Regulation and function of the microRNA-144/451 cluster during megakaryocytic/erythroid differentiation

microRNA-144/451簇在巨核细胞/红细胞分化过程中的调控和功能

• 批准号: 273908699
• 负责人: Professor Dr. Jörn Lausen
• 金额: --
• 依托单位: Institut für Biomedizinische Genetik (IBMG)
• 依托单位国家: 德国
• 项目类别: Research Grants
• 财政年份: 2015
• 资助国家: 德国
• 起止时间: 2014-12-31 至 2018-12-31
• 项目状态: 已结题
• 来源: https://gepris.dfg.de/gepris/projekt/273908699?language=en
• 关键词: Regulation; function; microRNA; 144; 451

Transcription factors and microRNAs are central regulators of hematopoietic stem cell emergence during embryogenesis and regulate differentiation of hematopoietic lineages such as myelopoiesis.
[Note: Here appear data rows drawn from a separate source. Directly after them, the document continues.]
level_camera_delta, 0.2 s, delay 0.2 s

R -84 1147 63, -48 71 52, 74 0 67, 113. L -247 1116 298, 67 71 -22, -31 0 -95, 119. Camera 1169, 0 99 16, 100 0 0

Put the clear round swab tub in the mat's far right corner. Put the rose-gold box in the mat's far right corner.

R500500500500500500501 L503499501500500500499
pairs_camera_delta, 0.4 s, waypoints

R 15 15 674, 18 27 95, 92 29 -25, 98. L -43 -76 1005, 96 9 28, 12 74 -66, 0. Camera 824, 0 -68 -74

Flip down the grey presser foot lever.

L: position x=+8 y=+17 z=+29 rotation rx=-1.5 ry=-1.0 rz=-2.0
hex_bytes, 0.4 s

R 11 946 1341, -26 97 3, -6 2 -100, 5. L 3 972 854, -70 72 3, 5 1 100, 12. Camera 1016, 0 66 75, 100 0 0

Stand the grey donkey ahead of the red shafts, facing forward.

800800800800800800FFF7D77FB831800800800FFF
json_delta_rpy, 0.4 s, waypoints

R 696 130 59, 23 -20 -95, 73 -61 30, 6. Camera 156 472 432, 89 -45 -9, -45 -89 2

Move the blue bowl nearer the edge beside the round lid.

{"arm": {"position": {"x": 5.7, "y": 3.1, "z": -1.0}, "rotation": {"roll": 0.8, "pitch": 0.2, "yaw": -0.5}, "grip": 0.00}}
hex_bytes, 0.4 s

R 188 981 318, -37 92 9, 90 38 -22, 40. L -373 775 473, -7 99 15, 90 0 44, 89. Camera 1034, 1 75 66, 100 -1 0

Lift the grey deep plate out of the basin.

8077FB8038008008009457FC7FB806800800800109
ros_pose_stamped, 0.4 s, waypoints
Transcription factors regulate gene expression by binding to specific sites in regulatory sequences of genes and recruit cofactor complexes with epigenetic functions. Transcription factors are a main target of microRNAs and often create regulatory loops, which drive and stabilize specific gene expression programs. Deregulation of gene expression caused by mutations, chromosomal translocations or epigenetic alterations of transcription factors and microRNAs are a major cause for the development of leukaemia in humans. Our preliminary data show that expression the microRNA cluster miR144/451 is directly regulated by the transcription factors Tal1, GATA1 and RUNX1. Expression of miR144/451 is upregulated during erythroid and down regulated during megakaryocytic differentiation. We found that the transcription factor binding to regulatory elements of miR144/451 changes during differentiation. Furthermore, we found that the leukemic fusion protein RUNX1/ETO binds to the miR144/451 promoter and down regulates miR144/451 expression.In this project we want to examine the transcriptional regulation of miR144/451 during megakaryocytic/erythroid differentiation with a focus on epigenetic changes at regulatory elements of miR144/451. Furthermore, we want to analyse the influence of RUNX1/ETO on miR144/451 expression to evaluate if the repressive effect of RUNX1/ETO on erythroid differentiation is partly mediated through miR144/451. In relation to these experiments we will examine the influence of miR144/451 on megakaryocytic/erythroid differentiation using primary human CD34+ cells. To examine the mechanism how miR144/451 influences differentiation we want to analyse if miR144 targets the 3-UTRs of Tal1 and/or RUNX1 and this way creates a regulatory loop. Furthermore, we want to use SILAC-based mass spectrometry to identify targets of the single microRNAs, miR144 and miR451, in a proteome wide manner. The proposed investigations will decipher the network created by miR144/451 and transcription factors, which regulates the gene expression programs at the megakaryocytic/erythoid bifurcation.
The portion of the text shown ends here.